Brainshark
- Type: Private
- Founded: 1999
- Founders: Joe Gustafson
- Fate: Acquired by Bigtincan (2021)
- Headquarters: Waltham, MA, USA
- Key people: Greg Flynn, President and CEO Joe Gustafson, Founder & Chairman
- Website: www.brainshark.com

= Brainshark =

Technology company in USA

Brainshark (often stylized as BRAINSHARK) was a privately held technology company based in Waltham, Massachusetts that provided a sales enablement platform and product suite. Bigtincan acquired Brainshark in August 2021.

== Products ==
Brainshark provided Web-based applications and products, delivered via software as a service (SaaS), to help companies improve sales effectiveness and productivity. The company offered a sales enablement platform and product suite.
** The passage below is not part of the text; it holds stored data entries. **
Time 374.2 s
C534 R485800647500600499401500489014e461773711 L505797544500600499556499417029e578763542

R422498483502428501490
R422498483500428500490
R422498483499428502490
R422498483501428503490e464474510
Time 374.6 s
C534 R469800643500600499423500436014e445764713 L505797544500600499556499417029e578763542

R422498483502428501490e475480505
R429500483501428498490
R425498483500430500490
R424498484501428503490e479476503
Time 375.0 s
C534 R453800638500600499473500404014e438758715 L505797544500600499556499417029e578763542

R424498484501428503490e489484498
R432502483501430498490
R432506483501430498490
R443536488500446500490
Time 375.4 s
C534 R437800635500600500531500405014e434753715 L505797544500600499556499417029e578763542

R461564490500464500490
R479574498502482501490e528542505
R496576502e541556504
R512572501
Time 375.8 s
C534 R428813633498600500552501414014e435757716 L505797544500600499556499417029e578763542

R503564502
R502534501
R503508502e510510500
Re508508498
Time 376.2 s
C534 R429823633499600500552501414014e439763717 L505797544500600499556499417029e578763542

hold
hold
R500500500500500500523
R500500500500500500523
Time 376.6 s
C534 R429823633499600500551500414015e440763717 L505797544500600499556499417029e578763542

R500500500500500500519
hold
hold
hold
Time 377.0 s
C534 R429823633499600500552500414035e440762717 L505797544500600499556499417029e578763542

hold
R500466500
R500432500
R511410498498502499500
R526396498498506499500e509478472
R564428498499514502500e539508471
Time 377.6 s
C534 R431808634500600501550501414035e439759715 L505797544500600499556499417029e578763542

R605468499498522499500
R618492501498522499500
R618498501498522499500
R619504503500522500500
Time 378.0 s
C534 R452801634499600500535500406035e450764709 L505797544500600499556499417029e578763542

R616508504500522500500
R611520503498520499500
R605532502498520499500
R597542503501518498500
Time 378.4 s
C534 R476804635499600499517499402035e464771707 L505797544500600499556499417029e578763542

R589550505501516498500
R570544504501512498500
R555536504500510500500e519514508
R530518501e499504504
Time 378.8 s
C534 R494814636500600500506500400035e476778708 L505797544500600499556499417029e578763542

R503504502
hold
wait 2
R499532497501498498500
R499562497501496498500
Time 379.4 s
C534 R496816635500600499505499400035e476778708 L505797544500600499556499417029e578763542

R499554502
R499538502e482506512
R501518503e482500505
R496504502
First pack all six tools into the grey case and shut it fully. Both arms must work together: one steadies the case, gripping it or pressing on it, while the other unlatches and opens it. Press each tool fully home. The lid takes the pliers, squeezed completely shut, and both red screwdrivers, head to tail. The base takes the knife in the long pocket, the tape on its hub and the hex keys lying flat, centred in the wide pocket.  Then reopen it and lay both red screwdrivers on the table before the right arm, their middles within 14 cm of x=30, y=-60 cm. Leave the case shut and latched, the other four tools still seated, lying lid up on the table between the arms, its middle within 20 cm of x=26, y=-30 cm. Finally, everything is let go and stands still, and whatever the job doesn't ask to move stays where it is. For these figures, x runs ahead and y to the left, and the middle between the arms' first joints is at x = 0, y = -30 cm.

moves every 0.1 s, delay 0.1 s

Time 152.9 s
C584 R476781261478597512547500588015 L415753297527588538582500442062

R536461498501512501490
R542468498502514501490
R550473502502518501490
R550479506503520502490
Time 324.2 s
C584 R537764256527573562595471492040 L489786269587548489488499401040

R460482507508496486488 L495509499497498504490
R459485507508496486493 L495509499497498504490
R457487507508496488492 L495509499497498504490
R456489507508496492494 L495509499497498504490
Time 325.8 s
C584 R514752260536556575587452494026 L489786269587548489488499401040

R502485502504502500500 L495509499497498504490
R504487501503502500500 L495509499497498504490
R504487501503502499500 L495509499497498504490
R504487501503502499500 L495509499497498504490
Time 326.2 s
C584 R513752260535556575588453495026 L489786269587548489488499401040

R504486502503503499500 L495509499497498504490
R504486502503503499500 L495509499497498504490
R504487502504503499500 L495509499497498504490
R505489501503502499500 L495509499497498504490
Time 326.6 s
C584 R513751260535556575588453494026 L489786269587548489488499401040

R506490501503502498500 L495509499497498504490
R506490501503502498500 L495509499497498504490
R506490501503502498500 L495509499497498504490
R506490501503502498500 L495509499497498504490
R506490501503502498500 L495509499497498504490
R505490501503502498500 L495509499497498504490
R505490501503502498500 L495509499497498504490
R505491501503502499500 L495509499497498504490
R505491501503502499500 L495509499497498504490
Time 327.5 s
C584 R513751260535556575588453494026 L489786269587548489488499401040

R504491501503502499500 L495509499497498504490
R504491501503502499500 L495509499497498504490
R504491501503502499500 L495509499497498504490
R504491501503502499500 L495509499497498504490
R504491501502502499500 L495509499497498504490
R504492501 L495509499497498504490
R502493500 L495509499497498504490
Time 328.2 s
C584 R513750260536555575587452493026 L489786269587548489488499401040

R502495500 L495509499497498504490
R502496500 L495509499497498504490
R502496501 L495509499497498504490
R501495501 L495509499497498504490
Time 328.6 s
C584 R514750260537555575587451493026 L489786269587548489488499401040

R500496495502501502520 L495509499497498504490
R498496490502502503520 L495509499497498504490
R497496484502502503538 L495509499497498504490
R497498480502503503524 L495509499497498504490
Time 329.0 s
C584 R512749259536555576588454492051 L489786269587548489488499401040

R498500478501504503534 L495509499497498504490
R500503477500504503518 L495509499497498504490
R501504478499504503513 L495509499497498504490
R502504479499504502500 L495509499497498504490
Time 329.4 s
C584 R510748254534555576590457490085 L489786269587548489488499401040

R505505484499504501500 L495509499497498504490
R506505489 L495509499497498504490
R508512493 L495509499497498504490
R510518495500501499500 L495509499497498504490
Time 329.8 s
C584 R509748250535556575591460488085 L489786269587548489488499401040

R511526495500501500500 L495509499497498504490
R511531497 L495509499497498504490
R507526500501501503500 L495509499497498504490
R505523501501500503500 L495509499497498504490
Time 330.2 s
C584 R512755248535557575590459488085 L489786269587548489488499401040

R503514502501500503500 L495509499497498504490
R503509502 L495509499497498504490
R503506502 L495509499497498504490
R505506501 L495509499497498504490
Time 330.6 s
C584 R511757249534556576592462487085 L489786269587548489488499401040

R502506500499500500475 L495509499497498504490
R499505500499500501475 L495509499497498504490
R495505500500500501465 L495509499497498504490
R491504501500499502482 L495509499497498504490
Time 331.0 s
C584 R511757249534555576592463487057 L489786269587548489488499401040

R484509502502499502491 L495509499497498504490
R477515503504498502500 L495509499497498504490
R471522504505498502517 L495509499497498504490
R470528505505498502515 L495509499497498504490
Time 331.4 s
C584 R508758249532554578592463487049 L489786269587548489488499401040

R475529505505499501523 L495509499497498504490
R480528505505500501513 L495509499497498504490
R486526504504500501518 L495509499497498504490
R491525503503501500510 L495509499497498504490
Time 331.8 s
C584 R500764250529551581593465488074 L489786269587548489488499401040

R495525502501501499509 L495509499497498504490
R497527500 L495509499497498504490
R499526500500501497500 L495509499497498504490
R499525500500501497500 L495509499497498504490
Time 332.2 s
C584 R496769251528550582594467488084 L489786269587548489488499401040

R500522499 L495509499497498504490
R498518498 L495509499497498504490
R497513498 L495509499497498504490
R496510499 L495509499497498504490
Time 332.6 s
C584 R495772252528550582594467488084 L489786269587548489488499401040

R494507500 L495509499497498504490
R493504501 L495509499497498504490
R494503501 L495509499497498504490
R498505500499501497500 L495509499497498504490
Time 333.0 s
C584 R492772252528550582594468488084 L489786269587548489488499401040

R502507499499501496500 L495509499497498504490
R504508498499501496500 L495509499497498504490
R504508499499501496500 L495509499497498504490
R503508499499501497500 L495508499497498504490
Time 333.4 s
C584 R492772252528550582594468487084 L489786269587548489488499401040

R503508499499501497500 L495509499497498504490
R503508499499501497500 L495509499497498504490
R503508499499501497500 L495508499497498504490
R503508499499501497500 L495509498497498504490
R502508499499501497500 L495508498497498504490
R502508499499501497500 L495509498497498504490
The company's core product was Brainshark, a sales enablement platform that helped organizations create content used for sales training, onboarding, and coaching.

Brainshark launched its coaching platform in February 2016

In October 2011, Brainshark released SlideShark, a mobile app for the Apple iPad and Apple iPhone that lets users properly display PowerPoint presentations on iOS devices.

Brainshark was used in a wide range of industries, including insurance, healthcare, financial services, technology, non-profit, and others for training, sales and marketing, channel, and corporate communications.